Table 4. Wetting–Drying Cycle Experimental Plan.
| experimental group number | control point moisture content | amplitude of wetting–drying cycles | moisture content variation range | number of wetting–drying cycles |
|---|---|---|---|---|
| 1 | 30% | 0 | ||
| 2 | 30% | ±10% | 20–40% | 1 |
| 3 | 30% | ±10% | 20–40% | 2 |
| 4 | 30% | ±10% | 20–40% | 3 |
| 5 | 30% | ±10% | 20–40% | 4 |
| 6 | 30% | ±10% | 20–40% | 5 |
| 7 | 30% | ±10% | 20–40% | 6 |
| 8 | 30% | ±10% | 20–40% | 7 |
| 9 | 30% | 0 | ||
| 10 | 30% | ±15% | 15–45% | 1 |
| 11 | 30% | ±15% | 15–45% | 2 |
| 12 | 30% | ±15% | 15–45% | 3 |
| 13 | 30% | ±15% | 15–45% | 4 |
| 14 | 30% | ±15% | 15–45% | 5 |
| 15 | 30% | ±15% | 15–45% | 6 |
| 16 | 30% | ±15% | 15–45% | 7 |
| 17 | 30% | 0 | ||
| 18 | 30% | ±20% | 10–50% | 1 |
| 19 | 30% | ±20% | 10–50% | 2 |
| 20 | 30% | ±20% | 10–50% | 3 |
| 21 | 30% | ±20% | 10–50% | 4 |
| 22 | 30% | ±20% | 10–50% | 5 |
| 23 | 30% | ±20% | 10–50% | 6 |
| 24 | 30% | ±20% | 10–50% | 7 |
Taking the second group of experiments in the experimental plan as an example, the specific steps are as follows.
-
(1)
Wetting–drying cycle experiments are conducted. First, a desiccation treatment on the compacted red soil is performed. The long arc xenon lamp is turned on to vertically illuminate the compacted red soil and activate the heating function of the insulation heating belt. When the soil temperature and the humidity sensor displayed a decrease in the moisture content to 10%, the lamp is turned off. Then, a humidification treatment is performed on the compacted red soil. The water spraying device is opened and water is sprayed onto the compacted red soil from directly above. When the sensor showed an increase in the moisture content to 50%, the sprinkler was closed. Finally, a desiccation treatment is performed on the compacted red soil again. The lamp is used to reduce the moisture content of the compacted red soil to 30%.
-
(2)
The image of surface cracks in the compacted red soil is captured using a camera.
-
(3)
The internal ultrasonic wave velocity of the compacted red soil is measured. The nonmetal ultrasonic detection analyzer is configured with a measurement distance of 200 mm, and three samples are collected, followed by calculating the average value.
-
(4)
The airtightness of the radon measurement device is checked.
-
(5)
The radon concentration is measured, and the RAD7 radon detector is purified.

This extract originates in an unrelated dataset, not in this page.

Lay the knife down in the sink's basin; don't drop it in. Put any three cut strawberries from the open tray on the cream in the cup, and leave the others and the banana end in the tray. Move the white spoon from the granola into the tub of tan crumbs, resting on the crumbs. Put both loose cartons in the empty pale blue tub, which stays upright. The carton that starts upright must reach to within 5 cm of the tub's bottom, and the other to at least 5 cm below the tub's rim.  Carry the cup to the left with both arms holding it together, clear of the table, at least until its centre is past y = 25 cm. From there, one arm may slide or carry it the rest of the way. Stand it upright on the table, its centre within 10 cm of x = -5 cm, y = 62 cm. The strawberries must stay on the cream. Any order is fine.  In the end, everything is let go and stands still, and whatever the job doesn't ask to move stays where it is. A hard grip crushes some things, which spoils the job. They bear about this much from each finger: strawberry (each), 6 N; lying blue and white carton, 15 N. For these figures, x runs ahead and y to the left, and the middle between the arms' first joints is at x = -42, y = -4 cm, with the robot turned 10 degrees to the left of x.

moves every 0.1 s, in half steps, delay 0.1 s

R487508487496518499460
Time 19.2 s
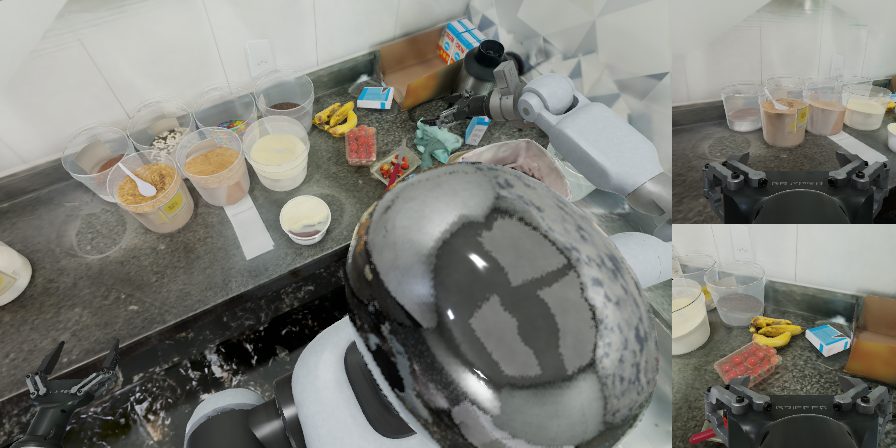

The specific processes of one group of wetting–drying cycle experiments are shown in Figure 7.
Figure 7.

Experimental process of wetting–drying cycles.
4. Results and Discussion
The surface crack images of the uranium mill tailing covering soil were imported into CIAS to obtain soil surface crack indicator data including the number of cracks, total length of cracks, average width of cracks, and surface crack ratio. The internal ultrasonic wave velocity of the covering soil was used in the corresponding formula to calculate the cumulative damage degree. The radon concentration on the surface of the covering soil was used in the corresponding formula to calculate the radon exhalation rate. Original images of surface cracks in uranium mill tailing covering soil are shown in Figure 8.
Figure 8.
Surface crack images in the cover soil under different numbers of wetting–drying cycles.
4.1. Analysis of Surface Crack Indicators in the Cover Soil
4.1.1. Analysis of Number of Cracks in the Cover Soil
The curve change of the number of surface cracks in the uranium mill tailing covering soil under three amplitudes of wetting–drying cycles is similar. They show a two-stage change, transitioning from a linear ascent to a linear descent, as shown in Figure 9.
Figure 9.
Variation of crack number with the number of wetting–drying cycles.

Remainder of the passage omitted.